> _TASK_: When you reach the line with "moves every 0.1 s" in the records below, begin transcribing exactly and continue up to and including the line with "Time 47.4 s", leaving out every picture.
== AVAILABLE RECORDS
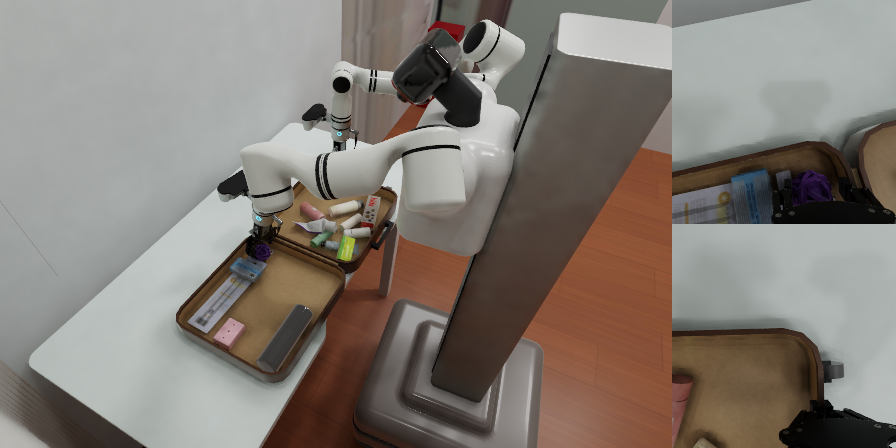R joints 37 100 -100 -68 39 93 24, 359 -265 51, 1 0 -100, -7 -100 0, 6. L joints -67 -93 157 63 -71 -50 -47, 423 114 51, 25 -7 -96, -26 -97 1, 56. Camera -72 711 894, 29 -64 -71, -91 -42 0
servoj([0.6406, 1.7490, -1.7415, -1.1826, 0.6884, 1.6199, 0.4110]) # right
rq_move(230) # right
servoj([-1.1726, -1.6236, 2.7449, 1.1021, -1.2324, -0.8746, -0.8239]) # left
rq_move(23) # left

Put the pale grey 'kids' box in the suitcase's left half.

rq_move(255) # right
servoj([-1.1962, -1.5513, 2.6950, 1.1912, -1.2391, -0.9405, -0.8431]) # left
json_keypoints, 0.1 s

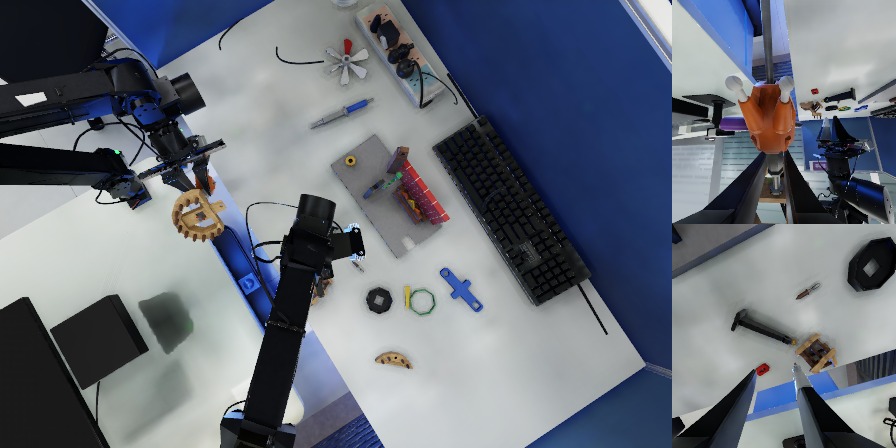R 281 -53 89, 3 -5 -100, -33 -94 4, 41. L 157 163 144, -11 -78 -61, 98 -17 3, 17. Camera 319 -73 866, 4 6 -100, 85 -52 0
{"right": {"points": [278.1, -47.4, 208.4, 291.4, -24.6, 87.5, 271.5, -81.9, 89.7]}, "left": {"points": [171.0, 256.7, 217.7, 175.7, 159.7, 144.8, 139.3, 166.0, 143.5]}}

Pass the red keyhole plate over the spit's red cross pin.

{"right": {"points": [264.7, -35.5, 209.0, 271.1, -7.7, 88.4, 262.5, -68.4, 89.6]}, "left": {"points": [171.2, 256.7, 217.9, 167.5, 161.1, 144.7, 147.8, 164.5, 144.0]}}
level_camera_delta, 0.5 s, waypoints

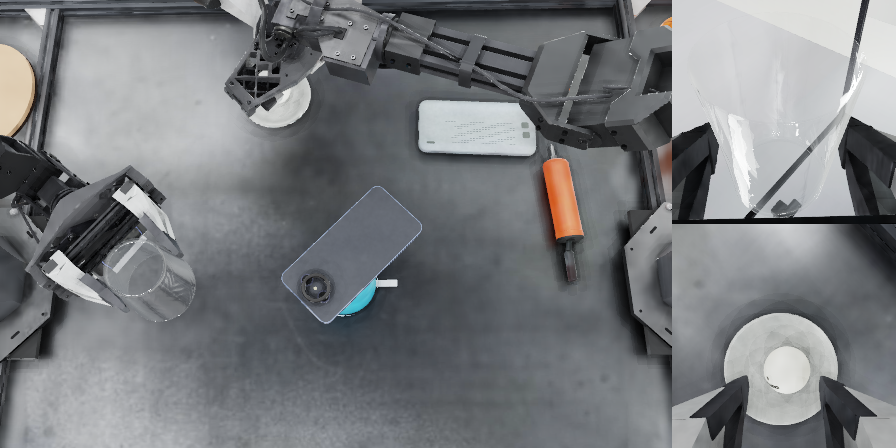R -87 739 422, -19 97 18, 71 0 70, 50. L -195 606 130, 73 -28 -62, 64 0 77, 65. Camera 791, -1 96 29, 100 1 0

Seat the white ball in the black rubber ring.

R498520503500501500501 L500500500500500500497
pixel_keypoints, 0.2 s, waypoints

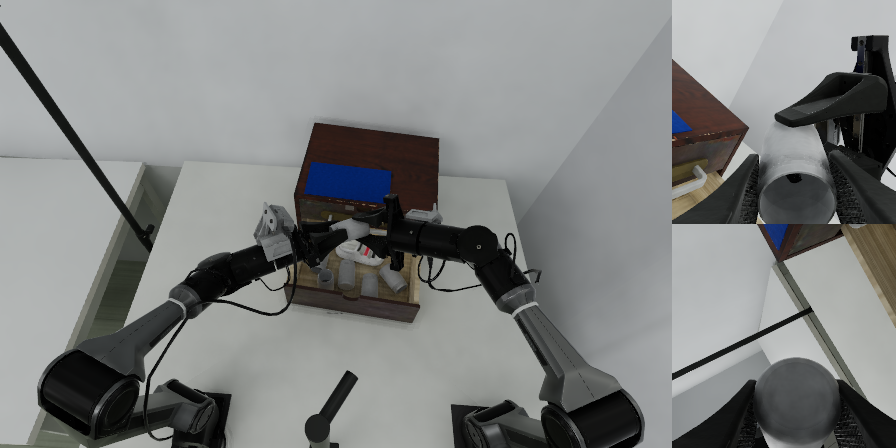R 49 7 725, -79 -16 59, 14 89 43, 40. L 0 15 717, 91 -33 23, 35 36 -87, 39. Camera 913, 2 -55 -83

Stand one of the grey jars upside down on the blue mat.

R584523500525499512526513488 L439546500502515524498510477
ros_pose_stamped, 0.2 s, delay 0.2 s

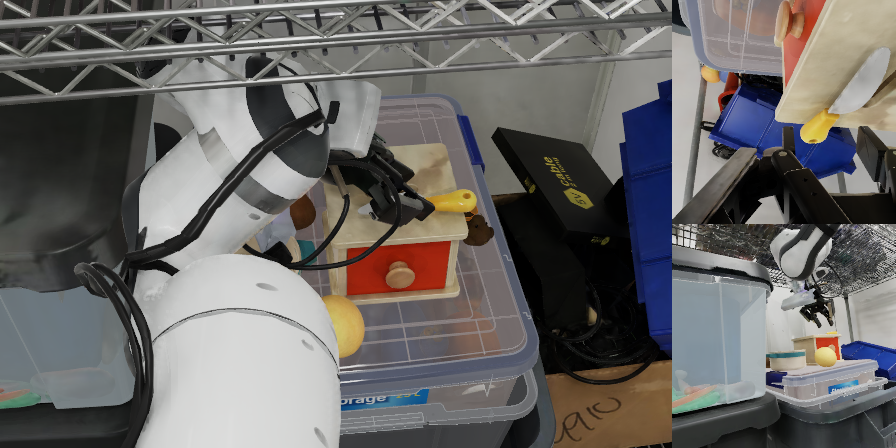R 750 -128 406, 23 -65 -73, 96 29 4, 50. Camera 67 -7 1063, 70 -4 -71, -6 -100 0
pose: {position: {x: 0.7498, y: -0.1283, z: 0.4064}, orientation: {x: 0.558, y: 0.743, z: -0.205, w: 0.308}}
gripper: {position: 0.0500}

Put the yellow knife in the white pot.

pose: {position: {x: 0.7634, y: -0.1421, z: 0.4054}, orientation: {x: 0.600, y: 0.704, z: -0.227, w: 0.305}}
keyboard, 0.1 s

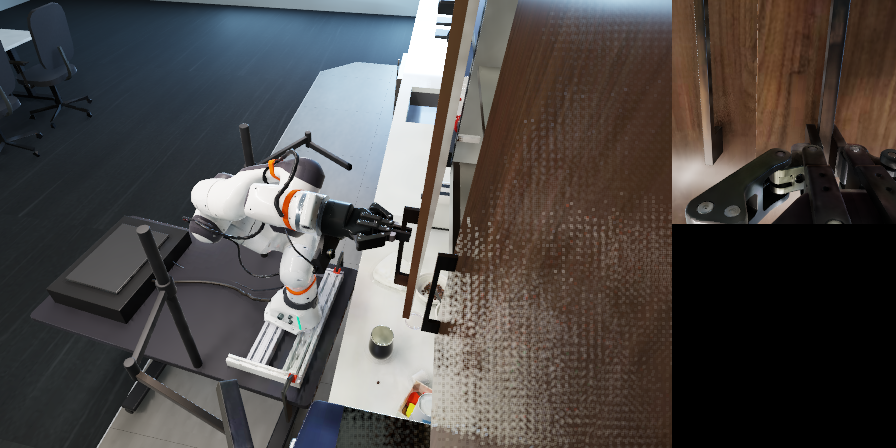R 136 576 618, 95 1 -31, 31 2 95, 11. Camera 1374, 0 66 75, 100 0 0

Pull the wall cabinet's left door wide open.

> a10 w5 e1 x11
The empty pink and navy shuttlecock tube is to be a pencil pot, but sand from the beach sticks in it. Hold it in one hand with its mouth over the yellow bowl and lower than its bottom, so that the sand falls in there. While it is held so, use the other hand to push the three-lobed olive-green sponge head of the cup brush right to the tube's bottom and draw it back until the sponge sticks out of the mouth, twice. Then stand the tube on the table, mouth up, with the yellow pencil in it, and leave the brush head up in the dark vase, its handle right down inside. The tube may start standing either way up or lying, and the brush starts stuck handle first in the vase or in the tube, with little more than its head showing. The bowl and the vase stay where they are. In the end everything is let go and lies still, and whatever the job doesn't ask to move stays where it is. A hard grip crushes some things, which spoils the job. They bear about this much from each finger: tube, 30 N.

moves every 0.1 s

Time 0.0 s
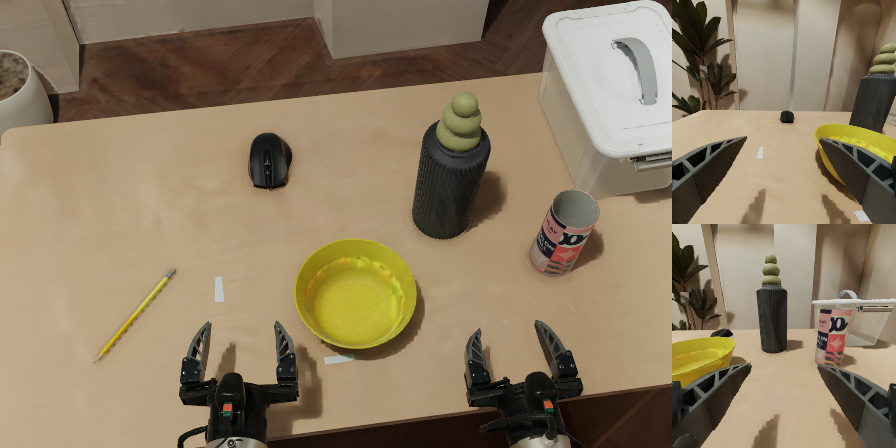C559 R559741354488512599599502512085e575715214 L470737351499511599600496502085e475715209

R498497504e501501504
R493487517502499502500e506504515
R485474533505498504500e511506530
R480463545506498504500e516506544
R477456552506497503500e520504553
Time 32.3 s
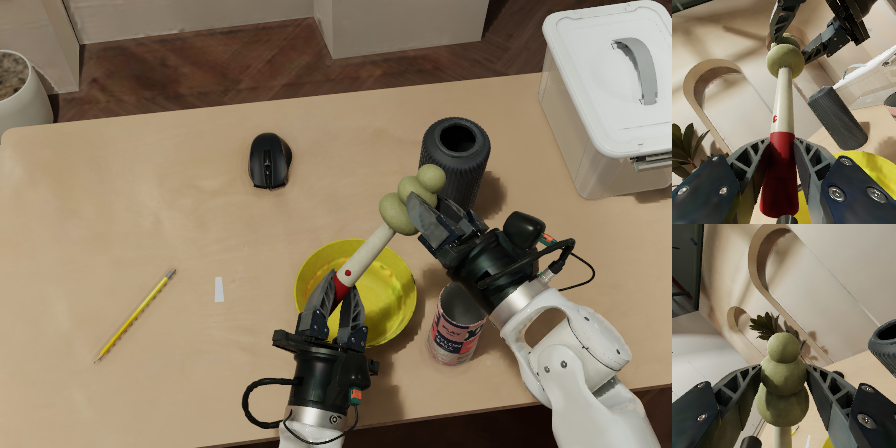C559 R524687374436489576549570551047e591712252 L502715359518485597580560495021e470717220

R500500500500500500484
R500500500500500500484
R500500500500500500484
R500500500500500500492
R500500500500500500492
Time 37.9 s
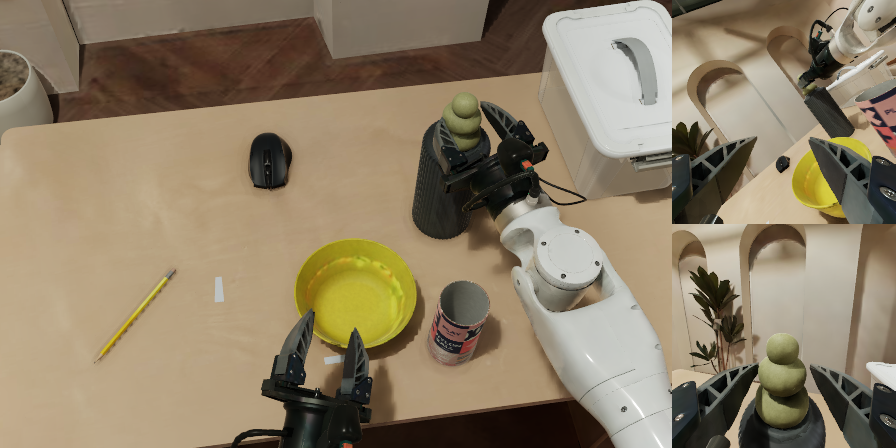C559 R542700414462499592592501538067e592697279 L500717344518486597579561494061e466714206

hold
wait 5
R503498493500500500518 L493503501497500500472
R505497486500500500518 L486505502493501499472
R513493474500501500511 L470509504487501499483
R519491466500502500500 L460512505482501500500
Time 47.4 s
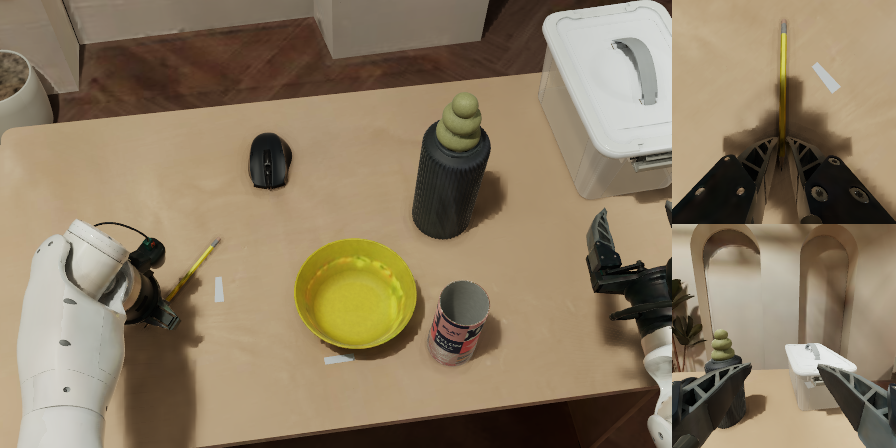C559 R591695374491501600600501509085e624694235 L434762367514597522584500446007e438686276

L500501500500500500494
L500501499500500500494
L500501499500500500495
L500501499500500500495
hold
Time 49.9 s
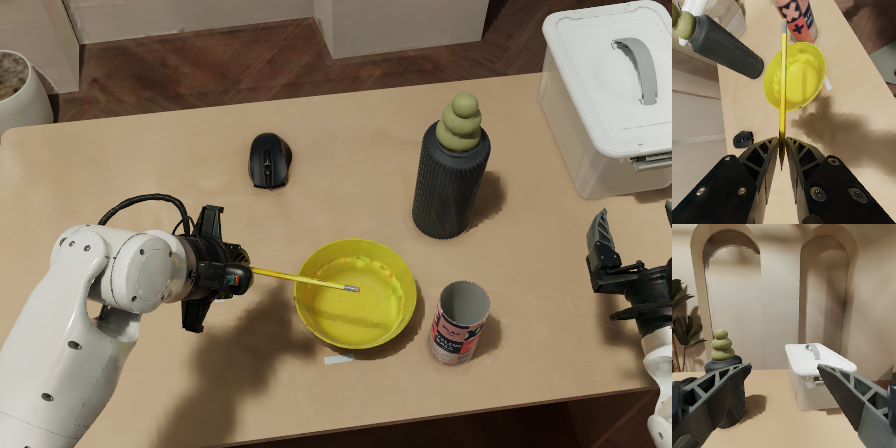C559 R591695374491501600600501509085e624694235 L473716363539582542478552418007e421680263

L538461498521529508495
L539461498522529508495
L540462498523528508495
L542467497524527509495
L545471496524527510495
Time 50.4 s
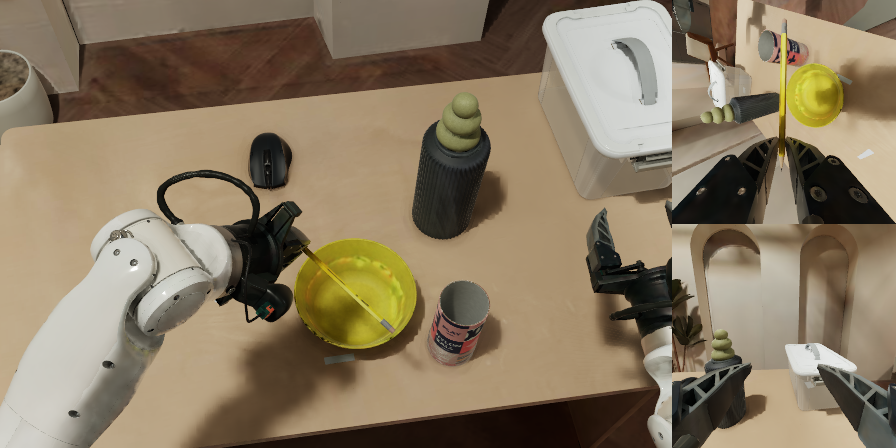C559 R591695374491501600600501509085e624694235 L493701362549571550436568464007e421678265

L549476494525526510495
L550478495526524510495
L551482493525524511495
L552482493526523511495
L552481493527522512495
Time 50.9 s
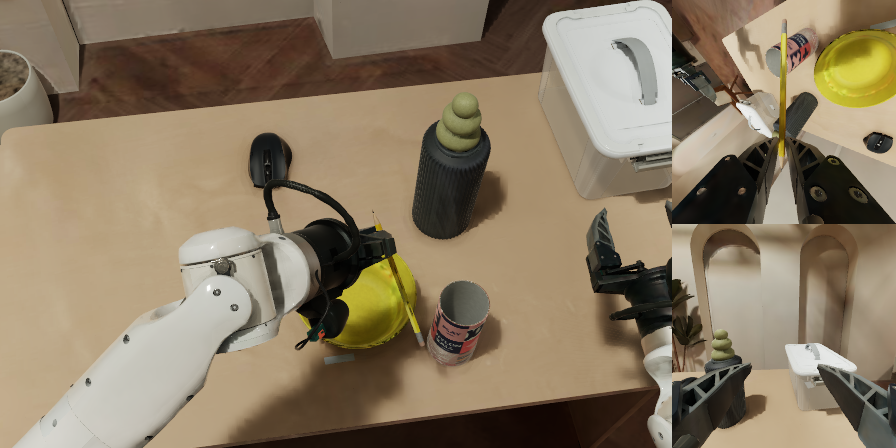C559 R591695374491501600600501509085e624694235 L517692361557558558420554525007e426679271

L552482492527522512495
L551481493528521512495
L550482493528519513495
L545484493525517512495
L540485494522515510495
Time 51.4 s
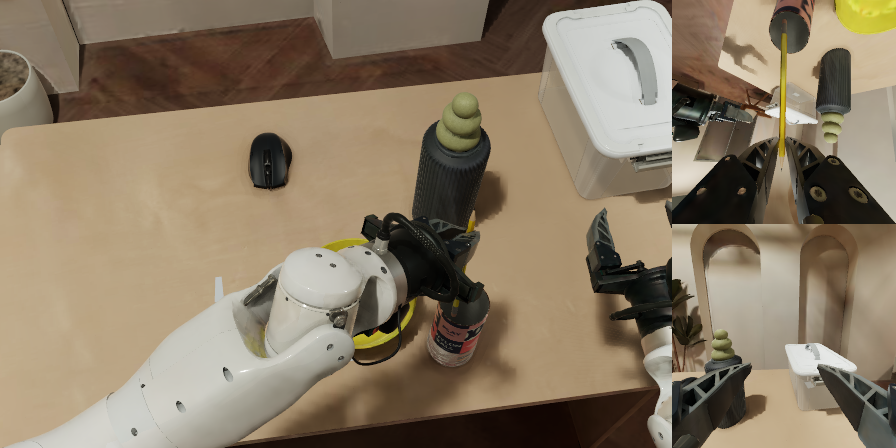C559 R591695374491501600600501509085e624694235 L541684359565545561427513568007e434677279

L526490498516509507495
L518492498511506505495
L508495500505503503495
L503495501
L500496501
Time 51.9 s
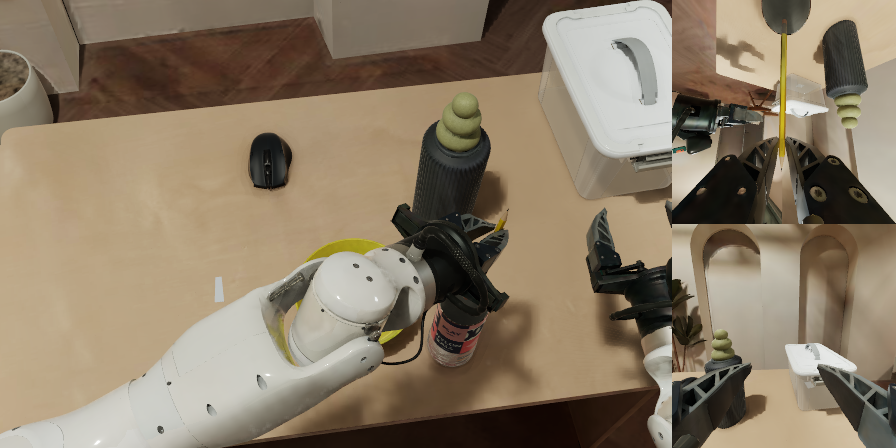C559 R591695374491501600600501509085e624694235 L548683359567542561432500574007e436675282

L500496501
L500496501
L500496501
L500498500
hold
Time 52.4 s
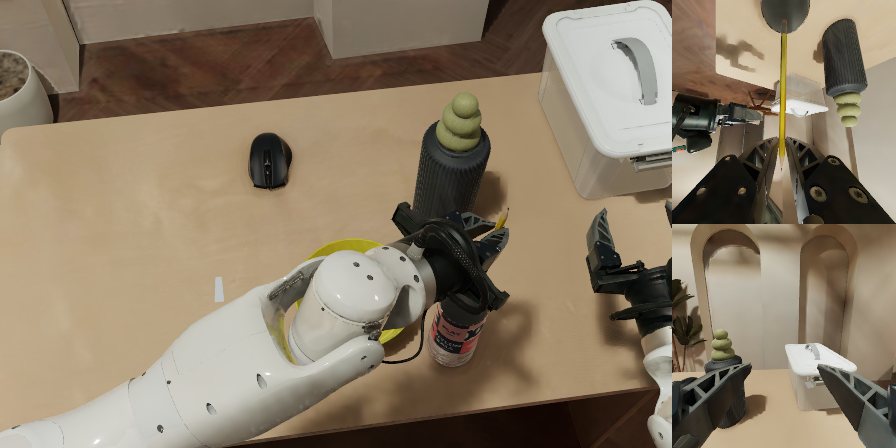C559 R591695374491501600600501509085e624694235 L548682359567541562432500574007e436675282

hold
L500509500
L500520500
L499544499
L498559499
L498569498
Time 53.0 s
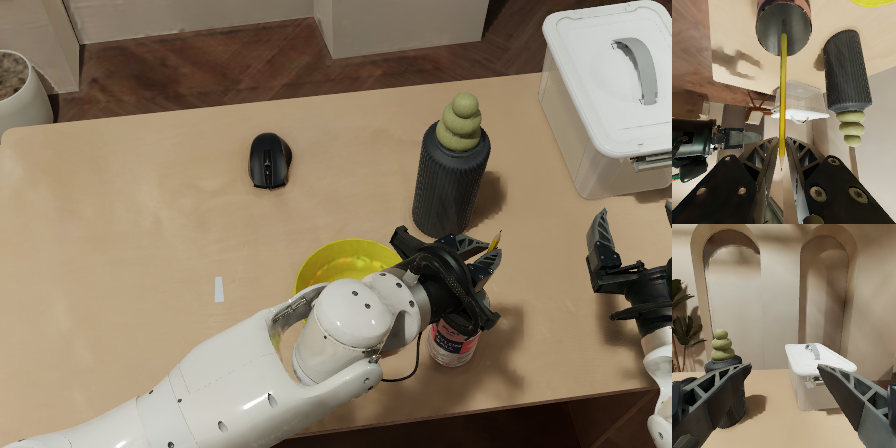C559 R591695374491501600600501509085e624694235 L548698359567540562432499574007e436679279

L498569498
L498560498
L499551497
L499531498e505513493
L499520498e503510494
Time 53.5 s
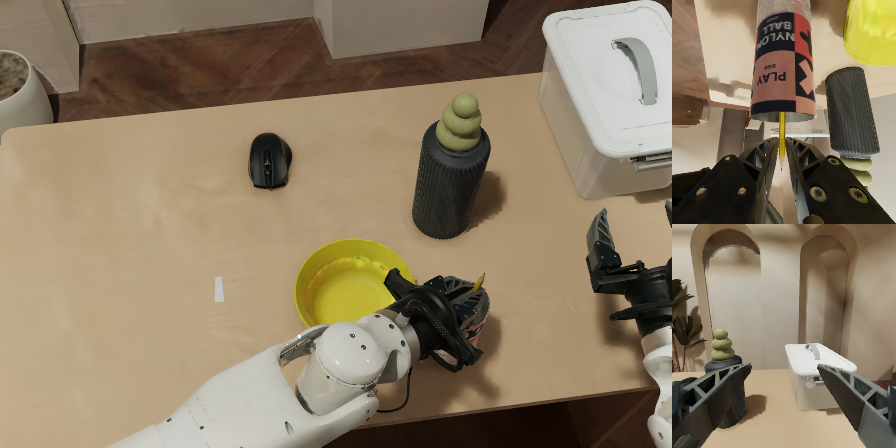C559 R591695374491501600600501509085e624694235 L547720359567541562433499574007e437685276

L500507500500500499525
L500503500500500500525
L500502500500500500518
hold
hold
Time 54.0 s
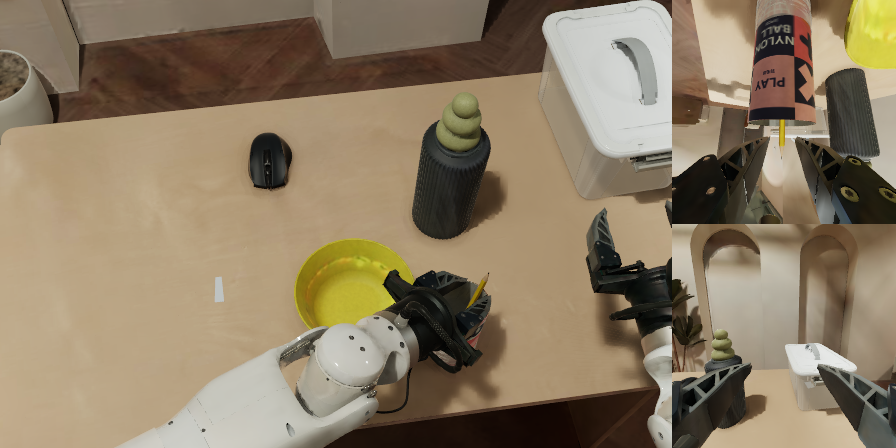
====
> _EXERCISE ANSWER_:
moves every 0.1 s

Time 0.0 s
C559 R559741354488512599599502512085e575715214 L470737351499511599600496502085e475715209

R498497504e501501504
R493487517502499502500e506504515
R485474533505498504500e511506530
R480463545506498504500e516506544
R477456552506497503500e520504553
Time 32.3 s
C559 R524687374436489576549570551047e591712252 L502715359518485597580560495021e470717220

R500500500500500500484
R500500500500500500484
R500500500500500500484
R500500500500500500492
R500500500500500500492
Time 37.9 s
C559 R542700414462499592592501538067e592697279 L500717344518486597579561494061e466714206

hold
wait 5
R503498493500500500518 L493503501497500500472
R505497486500500500518 L486505502493501499472
R513493474500501500511 L470509504487501499483
R519491466500502500500 L460512505482501500500
Time 47.4 s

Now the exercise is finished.